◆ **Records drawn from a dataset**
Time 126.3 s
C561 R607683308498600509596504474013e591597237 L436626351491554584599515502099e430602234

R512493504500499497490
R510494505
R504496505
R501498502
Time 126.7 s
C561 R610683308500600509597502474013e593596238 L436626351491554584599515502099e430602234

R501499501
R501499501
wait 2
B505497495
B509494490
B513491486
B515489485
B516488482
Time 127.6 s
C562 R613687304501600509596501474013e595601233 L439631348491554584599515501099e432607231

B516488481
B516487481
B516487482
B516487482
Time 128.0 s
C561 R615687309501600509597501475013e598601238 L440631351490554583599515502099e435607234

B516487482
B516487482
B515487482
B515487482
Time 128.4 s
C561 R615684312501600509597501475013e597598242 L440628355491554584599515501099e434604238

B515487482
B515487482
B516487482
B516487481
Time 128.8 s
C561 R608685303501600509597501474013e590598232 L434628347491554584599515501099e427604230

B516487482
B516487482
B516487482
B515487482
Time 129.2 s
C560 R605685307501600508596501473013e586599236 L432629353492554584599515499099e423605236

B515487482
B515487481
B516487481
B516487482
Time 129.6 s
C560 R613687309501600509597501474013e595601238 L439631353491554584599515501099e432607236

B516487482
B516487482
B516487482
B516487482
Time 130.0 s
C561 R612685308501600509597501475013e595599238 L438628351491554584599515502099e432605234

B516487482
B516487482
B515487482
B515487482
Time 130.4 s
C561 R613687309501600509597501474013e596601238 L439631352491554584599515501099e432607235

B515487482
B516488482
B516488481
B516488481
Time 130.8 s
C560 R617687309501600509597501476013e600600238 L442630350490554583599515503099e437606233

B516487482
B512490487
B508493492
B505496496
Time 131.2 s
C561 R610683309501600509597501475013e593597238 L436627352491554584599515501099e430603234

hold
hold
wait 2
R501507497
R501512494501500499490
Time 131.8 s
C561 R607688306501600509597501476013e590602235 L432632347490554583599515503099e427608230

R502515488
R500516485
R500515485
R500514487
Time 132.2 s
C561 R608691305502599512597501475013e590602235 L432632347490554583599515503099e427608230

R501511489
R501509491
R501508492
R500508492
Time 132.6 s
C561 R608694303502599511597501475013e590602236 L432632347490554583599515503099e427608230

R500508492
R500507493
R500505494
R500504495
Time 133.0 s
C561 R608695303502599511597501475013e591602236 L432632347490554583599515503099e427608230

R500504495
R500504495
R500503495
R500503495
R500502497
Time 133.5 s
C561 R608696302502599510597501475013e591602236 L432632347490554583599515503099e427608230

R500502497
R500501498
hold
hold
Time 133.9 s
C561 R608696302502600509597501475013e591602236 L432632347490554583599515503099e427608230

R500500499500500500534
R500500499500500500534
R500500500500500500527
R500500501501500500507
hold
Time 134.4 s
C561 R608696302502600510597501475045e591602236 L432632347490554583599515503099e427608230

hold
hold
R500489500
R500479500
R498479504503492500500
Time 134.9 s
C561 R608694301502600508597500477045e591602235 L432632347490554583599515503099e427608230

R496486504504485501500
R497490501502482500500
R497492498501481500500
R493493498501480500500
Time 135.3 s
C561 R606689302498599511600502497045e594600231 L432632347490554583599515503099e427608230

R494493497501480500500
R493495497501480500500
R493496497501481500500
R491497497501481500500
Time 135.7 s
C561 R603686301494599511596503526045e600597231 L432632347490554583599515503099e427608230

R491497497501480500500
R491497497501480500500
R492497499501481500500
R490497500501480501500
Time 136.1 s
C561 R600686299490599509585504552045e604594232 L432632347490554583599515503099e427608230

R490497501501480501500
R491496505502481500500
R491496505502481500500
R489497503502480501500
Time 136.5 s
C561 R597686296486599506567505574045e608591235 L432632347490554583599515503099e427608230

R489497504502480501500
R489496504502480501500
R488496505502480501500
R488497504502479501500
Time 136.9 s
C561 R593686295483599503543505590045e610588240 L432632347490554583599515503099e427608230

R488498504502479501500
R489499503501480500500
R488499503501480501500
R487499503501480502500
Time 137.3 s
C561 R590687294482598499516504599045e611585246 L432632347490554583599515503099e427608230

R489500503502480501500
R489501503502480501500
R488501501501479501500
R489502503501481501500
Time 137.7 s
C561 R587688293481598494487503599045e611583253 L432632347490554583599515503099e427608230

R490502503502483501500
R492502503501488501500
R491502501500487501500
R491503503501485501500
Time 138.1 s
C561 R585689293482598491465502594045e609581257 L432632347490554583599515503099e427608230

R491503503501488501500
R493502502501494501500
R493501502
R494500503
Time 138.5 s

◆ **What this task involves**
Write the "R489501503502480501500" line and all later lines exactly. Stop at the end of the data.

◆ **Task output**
R489501503502480501500
R488501501501479501500
R489502503501481501500
Time 137.7 s
C561 R587688293481598494487503599045e611583253 L432632347490554583599515503099e427608230

R490502503502483501500
R492502503501488501500
R491502501500487501500
R491503503501485501500
Time 138.1 s
C561 R585689293482598491465502594045e609581257 L432632347490554583599515503099e427608230

R491503503501488501500
R493502502501494501500
R493501502
R494500503
Time 138.5 s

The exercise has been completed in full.